The death of Osama Bin Laden deprives Islamic fundamentalist terrorism of a key symbol but its impact will be rather more obvious in the Western media than either in the threat posed by Islamic fundamentalists, or in the military ventures and systematic restrictions on civil liberties occasioned by the “war on terror” launched by 9/11.

If anything, the reported location of the military operation that killed him, Abbottabad in Pakistan, raises more questions about the United States’s relationship with that country and the incapacity or unwillingness of the Pakistani Government to play the sort of role in dealing with Islamic fundamentalist aggression expected by the West. The role in the operation of Pakistan’s intelligence service, suspected of protecting Bin Laden for years, will be a matter of profound interest.

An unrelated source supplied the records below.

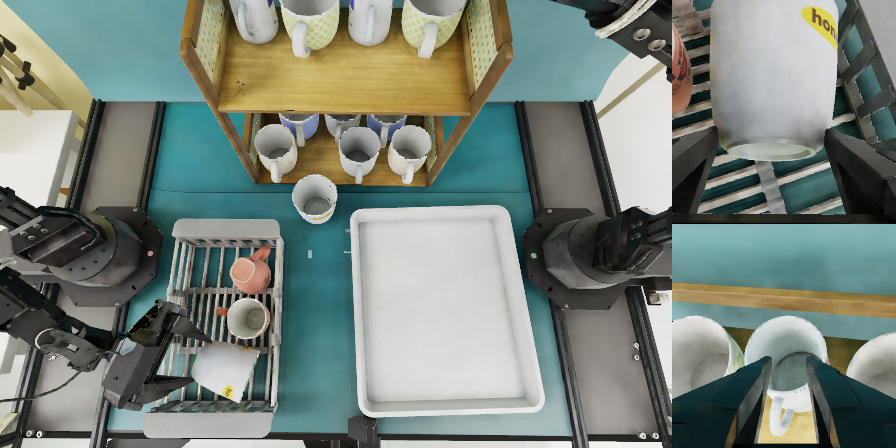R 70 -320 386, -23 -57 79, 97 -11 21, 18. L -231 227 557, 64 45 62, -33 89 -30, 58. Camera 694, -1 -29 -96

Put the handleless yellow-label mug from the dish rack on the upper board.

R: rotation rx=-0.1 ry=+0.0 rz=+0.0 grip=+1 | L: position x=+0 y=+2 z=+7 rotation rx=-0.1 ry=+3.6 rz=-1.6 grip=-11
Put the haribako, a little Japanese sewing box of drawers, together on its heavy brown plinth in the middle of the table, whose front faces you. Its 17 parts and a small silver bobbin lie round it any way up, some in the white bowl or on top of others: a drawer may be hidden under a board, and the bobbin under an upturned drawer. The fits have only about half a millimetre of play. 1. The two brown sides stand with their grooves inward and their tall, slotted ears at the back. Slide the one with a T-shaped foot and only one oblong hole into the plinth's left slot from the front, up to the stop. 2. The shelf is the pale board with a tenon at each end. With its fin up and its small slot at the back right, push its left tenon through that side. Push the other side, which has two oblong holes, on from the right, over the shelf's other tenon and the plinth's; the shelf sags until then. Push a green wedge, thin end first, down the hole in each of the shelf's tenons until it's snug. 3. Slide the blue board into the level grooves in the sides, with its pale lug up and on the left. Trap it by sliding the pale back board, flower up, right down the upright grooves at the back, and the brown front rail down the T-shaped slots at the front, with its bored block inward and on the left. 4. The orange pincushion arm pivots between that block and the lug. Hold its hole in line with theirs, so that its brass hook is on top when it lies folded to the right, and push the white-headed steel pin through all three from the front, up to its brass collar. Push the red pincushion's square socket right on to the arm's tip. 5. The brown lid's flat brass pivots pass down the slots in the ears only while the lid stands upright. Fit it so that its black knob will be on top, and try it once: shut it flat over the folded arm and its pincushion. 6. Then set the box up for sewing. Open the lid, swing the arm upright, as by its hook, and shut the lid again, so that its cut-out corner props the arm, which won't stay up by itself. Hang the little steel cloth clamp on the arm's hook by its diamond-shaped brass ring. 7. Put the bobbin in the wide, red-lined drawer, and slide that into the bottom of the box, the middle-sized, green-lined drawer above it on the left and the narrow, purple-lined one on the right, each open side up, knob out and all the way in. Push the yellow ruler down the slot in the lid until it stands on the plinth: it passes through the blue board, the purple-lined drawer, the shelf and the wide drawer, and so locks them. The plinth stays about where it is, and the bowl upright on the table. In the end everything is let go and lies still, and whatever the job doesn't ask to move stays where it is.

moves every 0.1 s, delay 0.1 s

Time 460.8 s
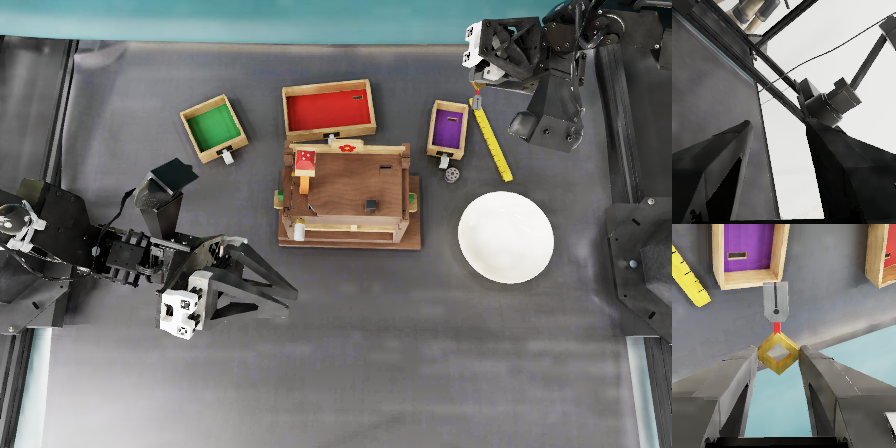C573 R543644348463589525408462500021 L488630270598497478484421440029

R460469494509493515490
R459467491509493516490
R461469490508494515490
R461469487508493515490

The death of the architect of such an historic act of mass slaughter will, understandably, be the basis for an outburst of nationalist joy in the US. But Bin Laden’s significance in the global war on terror has surely been marginal for years, particularly given al-Qaeda’s growing reliance on homegrown terrorism, in which Muslims radicalized by the wars in Iraq and Afghanistan and fundamentalist scholars in their midst, have started their own jihads, without having to rely on a fractured international terrorist group or a man living in hiding in Pakistan.

Indeed, let’s not forget that one of Bin Laden’s key goals in developing the plans that led to 9/11 – remember originally it was a much bigger operation to involve dozens of airliners – was to so infuriate the West and the US in particular that it would wildly lash out at the Muslim world, thereby accomplishing what al-Qaeda had hitherto been unable to itself – radicalizing entire generations of young Muslims across the world and send them into combat against the West.

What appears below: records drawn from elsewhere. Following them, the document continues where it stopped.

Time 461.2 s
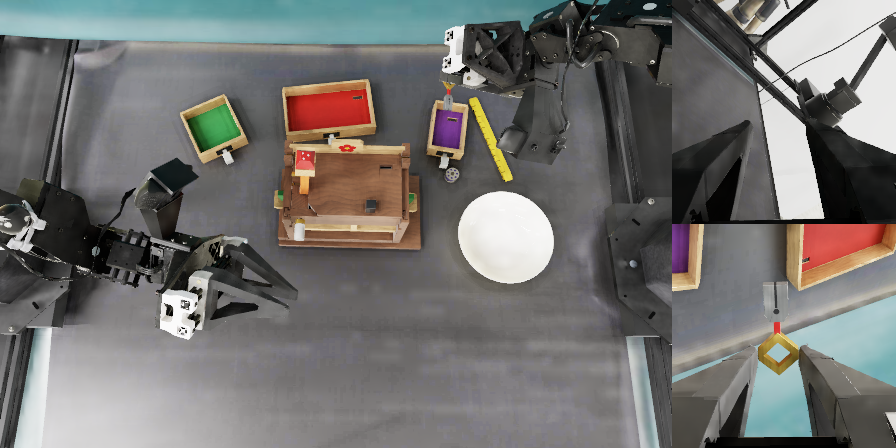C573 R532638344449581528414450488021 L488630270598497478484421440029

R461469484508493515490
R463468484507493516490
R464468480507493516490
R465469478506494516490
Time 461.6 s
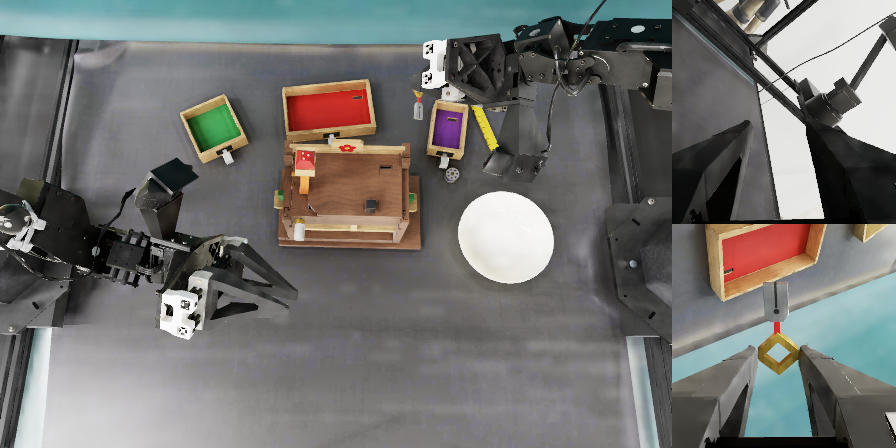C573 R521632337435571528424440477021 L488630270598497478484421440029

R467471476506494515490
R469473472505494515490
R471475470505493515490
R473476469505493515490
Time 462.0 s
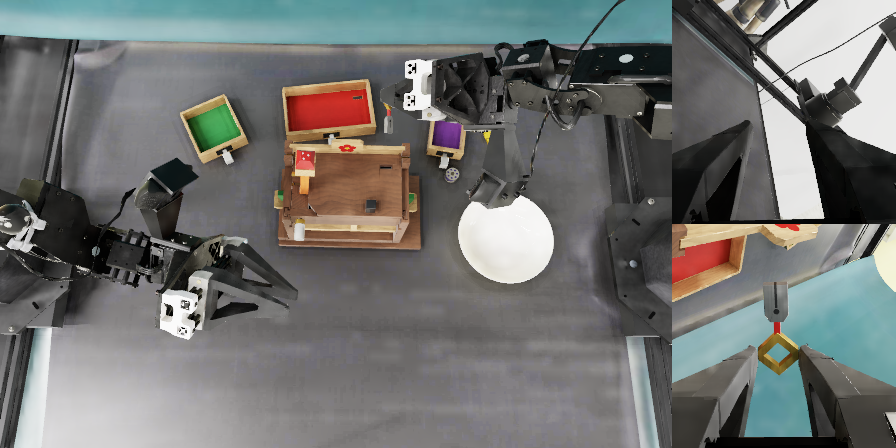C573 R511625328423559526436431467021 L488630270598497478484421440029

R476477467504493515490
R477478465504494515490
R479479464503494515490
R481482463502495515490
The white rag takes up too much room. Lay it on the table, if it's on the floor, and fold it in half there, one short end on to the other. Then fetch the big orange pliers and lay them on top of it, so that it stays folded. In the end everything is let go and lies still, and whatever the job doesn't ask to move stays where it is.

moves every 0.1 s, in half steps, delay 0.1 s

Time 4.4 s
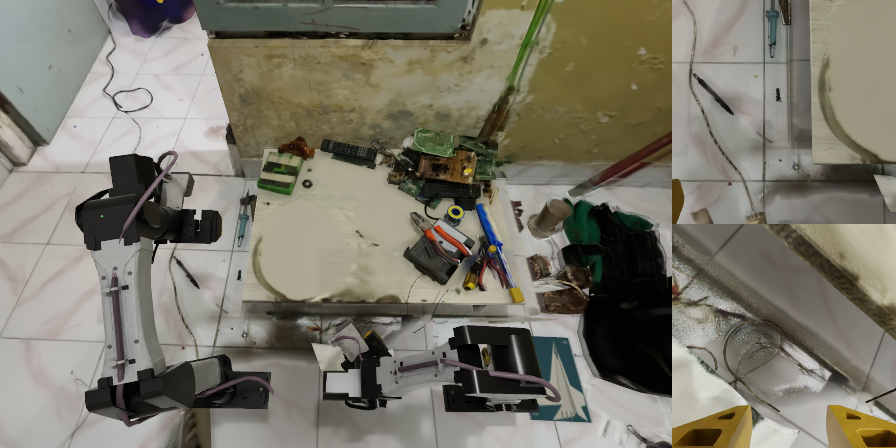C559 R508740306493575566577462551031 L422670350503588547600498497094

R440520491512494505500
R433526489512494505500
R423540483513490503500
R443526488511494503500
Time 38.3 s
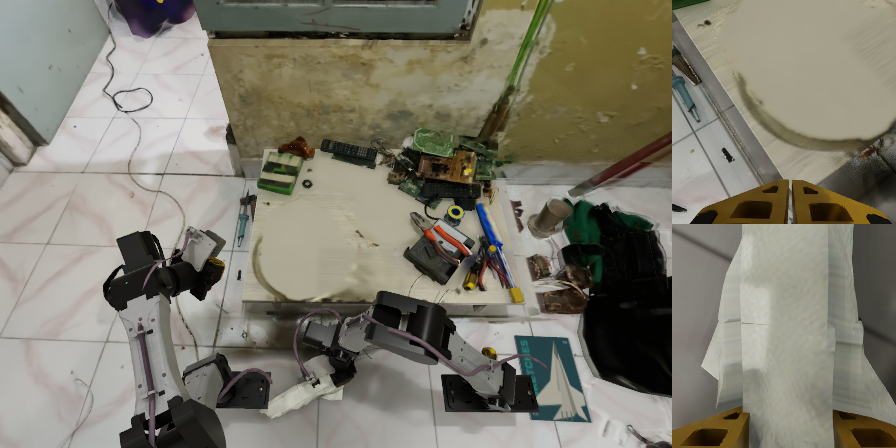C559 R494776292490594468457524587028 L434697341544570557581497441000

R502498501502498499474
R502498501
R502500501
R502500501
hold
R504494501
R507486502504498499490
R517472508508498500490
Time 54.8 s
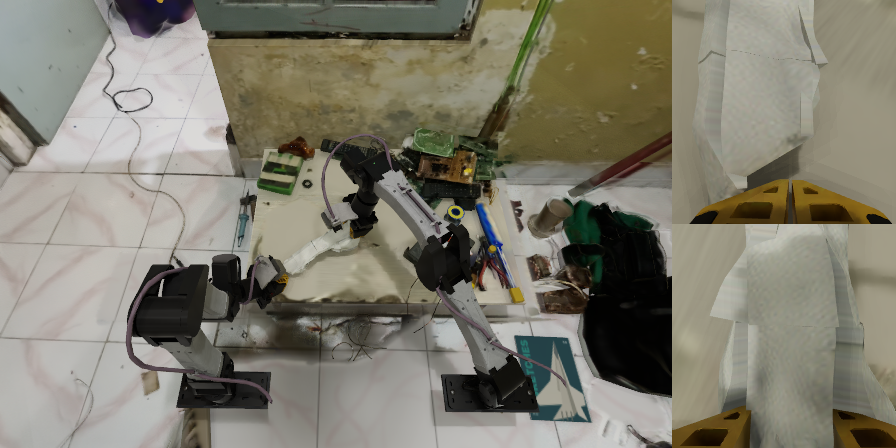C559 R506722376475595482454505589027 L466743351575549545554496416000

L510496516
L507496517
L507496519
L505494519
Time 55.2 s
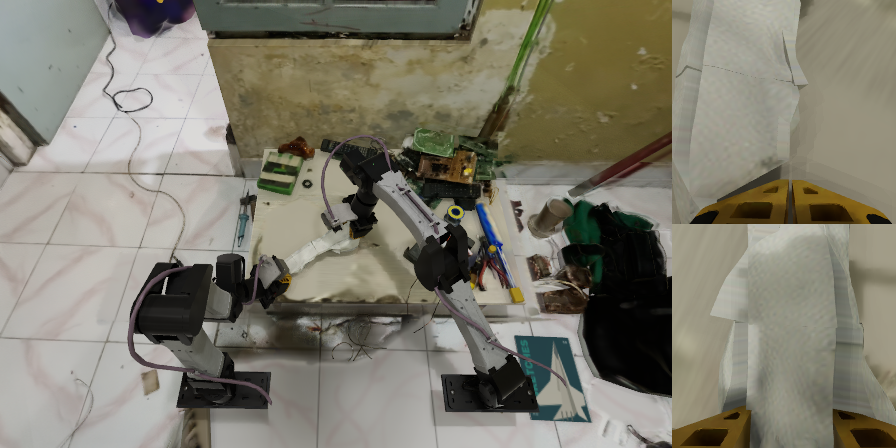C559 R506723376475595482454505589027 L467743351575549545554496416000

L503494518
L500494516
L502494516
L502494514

In this, at least Bin Laden was partly successful. As a British diplomat noted during his second term, George W. Bush became the “best recruiting agent al-Qaeda ever had.”

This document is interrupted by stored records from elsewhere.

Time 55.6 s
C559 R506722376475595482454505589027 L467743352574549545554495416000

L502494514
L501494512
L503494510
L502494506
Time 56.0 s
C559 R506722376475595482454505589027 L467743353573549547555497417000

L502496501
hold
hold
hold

His death, however, won’t change the amorphous “war on terror” – a phrase abandoned as inconvenient during the Blair years – which embraces the minutiae of what you can take onto planes, western indulgence of Middle Eastern dictators, the increasingly pointless western presence in Afghanistan, and the systematic abrogation of basic civil liberties not merely for Muslims unfortunate enough to be in the wrong place at the wrong time, but for westerners as well.

There’ll be no repeal of the violations of civil liberties embedded in the criminal codes of western countries, no expedited withdrawal of forces from Afghanistan, no US shift to support democracy in the Middle East at the expense of its client dictators. The war goes on, and governments won’t relinquish the wartime powers they’ve accrued, however much they may exploit the death of Bin Laden.

There is, however, a certain coincidental aspect to the timing of Bin Laden’s death. As young Arabs take to the streets across the Middle East to drive their dictators from power, as once secure bulwarks against Islamic fundamentalism like Tunisia’s Ben Ali. Egypt’s Mubarak and even the once-“mad dog of the Middle East”-turned-Western-favourite Muammar Gaddafi lose power, al-Qaeda has looked less relevant than ever.

Ultimately Bin Laden’s success wasn’t enough. It is not fundamentalism to which Middle Eastern youth are now turning, but to freedom from tyranny, persecution and censorship. The values for which the young people of Tunisia, Egypt, Libya, Yemen, Bahrain, Jordan and Syria are marching and dying are completely antithetical to those espoused by this mass murderer and his henchmen.